Но не успела Эрендира отойти на пять шагов от шатра, как нос к носу столкнулась с фотографом, который привязывал пожитки к багажнику велосипеда. Его понимающая улыбка ободрила девочку.
— Лично я ничего не знаю, — ухмыльнулся фотограф, — ничего не видел и не стану платить за музыку.
Он раскланялся на все стороны света и укатил прочь. Собрав всю свою волю, Эрендира помчалась в кромешную тьму, где сквозь ветер натужно ухала сова.
На сей раз старуха незамедлительно обратилась к властям. Комендант местного гарнизона чуть не свалился с гамака, когда она в шесть утра ткнула ему в лицо письмо сенатора. Отец Улисса ждал в дверях.
— Еще чего! На кой ляд мне твоя бумажка! — заорал комендант. — Да и вообще я читать не обучен.
— Это рекомендательное письмо сенатора Онесимо Санчеса, — цедя слова, проговорила бабка.
Комендант гарнизона без лишних разговоров схватил винтовку, висевшую рядом с гамаком, и громовым голосом стал отдавать приказы подчиненным.
Через пять минут военная машина неслась к границе наперекор ветру, который заметал следы беглецов. Впереди, рядом с водителем, сидел сам комендант. Позади — голландец с бабкой, а на подножках с обеих сторон пристроились два вооруженных солдата.
Недалеко от городка они задержали колонну грузовиков, крытых брезентом. Какие-то люди, сидевшие в кузовах, приподняли брезент и наставили на военную машину пулеметы и винтовки с оптическим прицелом. Комендант спросил водителя головного грузовика, на каком расстоянии отсюда повстречался им фермерский грузовичок с птичьими клетками.

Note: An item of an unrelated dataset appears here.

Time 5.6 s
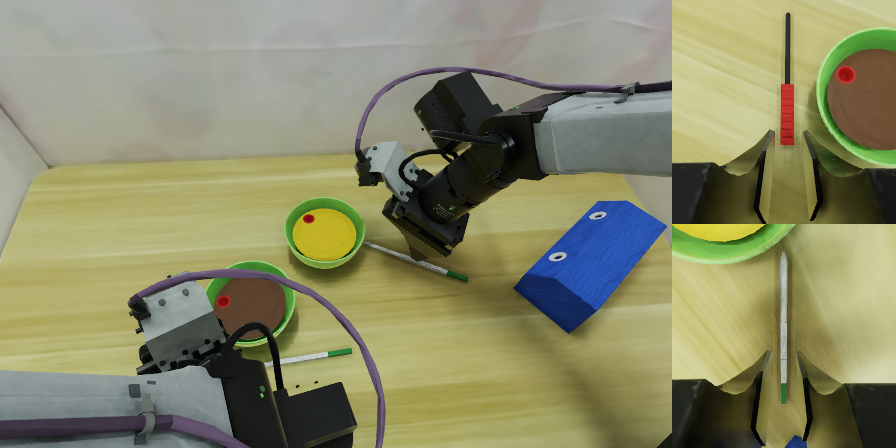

Водитель рванул с места, не удостоив его ответом.
— Мы не стукачи, — бросил он на ходу, — мы — контрабандисты.
Перед самым носом коменданта проскочили один за одним закопченные стволы пулеметов. Улыбнувшись, он воздел руки к небу.
— Стыдоба! — крикнул комендант вдогон. — Разъезжать среди белого дня!
На борту кузова последнего грузовика была выведена надпись: «Я мечтаю о тебе, Эрендира!»
Чем дальше военная машина удалялась к северу, тем суше становился ветер, а солнце, озлившись на ветер, палило так, что в машине с поднятыми стеклами нечем было дышать от жарищи и пыли.
Бабка первая углядела фотографа; он жал изо всех сил на педали явно с той же целью, с какой на предельной скорости неслась комендантская машина, и единственной защитой от солнечного удара служил ему носовой платок, повязанный на голове.
— Вот он! — крикнула бабка. — В сговоре с ними, ублюдок!